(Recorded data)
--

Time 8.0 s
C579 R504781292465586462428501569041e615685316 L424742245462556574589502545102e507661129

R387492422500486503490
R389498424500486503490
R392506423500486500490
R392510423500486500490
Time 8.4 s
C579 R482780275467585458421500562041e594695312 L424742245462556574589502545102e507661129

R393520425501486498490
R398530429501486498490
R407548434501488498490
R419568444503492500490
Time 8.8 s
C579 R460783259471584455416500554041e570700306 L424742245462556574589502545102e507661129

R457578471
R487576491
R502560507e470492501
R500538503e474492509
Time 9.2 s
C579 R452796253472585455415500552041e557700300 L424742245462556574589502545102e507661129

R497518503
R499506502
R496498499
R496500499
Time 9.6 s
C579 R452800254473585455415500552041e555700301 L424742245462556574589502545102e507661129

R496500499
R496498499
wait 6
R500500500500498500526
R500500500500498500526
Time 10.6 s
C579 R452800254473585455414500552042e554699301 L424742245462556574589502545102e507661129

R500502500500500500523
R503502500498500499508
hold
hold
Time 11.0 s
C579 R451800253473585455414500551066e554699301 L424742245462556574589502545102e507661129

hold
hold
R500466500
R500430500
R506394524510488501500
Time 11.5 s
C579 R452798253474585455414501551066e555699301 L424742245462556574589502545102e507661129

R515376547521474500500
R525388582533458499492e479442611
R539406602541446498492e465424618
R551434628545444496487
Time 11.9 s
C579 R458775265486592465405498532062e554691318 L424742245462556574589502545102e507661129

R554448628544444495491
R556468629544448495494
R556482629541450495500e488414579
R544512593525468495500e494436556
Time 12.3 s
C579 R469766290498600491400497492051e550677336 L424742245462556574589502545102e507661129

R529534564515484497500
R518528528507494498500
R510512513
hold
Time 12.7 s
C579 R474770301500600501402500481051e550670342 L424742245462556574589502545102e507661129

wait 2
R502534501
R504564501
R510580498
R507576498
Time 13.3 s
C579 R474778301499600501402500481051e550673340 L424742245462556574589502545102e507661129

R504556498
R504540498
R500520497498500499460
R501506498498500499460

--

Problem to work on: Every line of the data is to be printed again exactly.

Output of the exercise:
Time 8.0 s
C579 R504781292465586462428501569041e615685316 L424742245462556574589502545102e507661129

R387492422500486503490
R389498424500486503490
R392506423500486500490
R392510423500486500490
Time 8.4 s
C579 R482780275467585458421500562041e594695312 L424742245462556574589502545102e507661129

R393520425501486498490
R398530429501486498490
R407548434501488498490
R419568444503492500490
Time 8.8 s
C579 R460783259471584455416500554041e570700306 L424742245462556574589502545102e507661129

R457578471
R487576491
R502560507e470492501
R500538503e474492509
Time 9.2 s
C579 R452796253472585455415500552041e557700300 L424742245462556574589502545102e507661129

R497518503
R499506502
R496498499
R496500499
Time 9.6 s
C579 R452800254473585455415500552041e555700301 L424742245462556574589502545102e507661129

R496500499
R496498499
wait 6
R500500500500498500526
R500500500500498500526
Time 10.6 s
C579 R452800254473585455414500552042e554699301 L424742245462556574589502545102e507661129

R500502500500500500523
R503502500498500499508
hold
hold
Time 11.0 s
C579 R451800253473585455414500551066e554699301 L424742245462556574589502545102e507661129

hold
hold
R500466500
R500430500
R506394524510488501500
Time 11.5 s
C579 R452798253474585455414501551066e555699301 L424742245462556574589502545102e507661129

R515376547521474500500
R525388582533458499492e479442611
R539406602541446498492e465424618
R551434628545444496487
Time 11.9 s
C579 R458775265486592465405498532062e554691318 L424742245462556574589502545102e507661129

R554448628544444495491
R556468629544448495494
R556482629541450495500e488414579
R544512593525468495500e494436556
Time 12.3 s
C579 R469766290498600491400497492051e550677336 L424742245462556574589502545102e507661129

R529534564515484497500
R518528528507494498500
R510512513
hold
Time 12.7 s
C579 R474770301500600501402500481051e550670342 L424742245462556574589502545102e507661129

wait 2
R502534501
R504564501
R510580498
R507576498
Time 13.3 s
C579 R474778301499600501402500481051e550673340 L424742245462556574589502545102e507661129

R504556498
R504540498
R500520497498500499460
R501506498498500499460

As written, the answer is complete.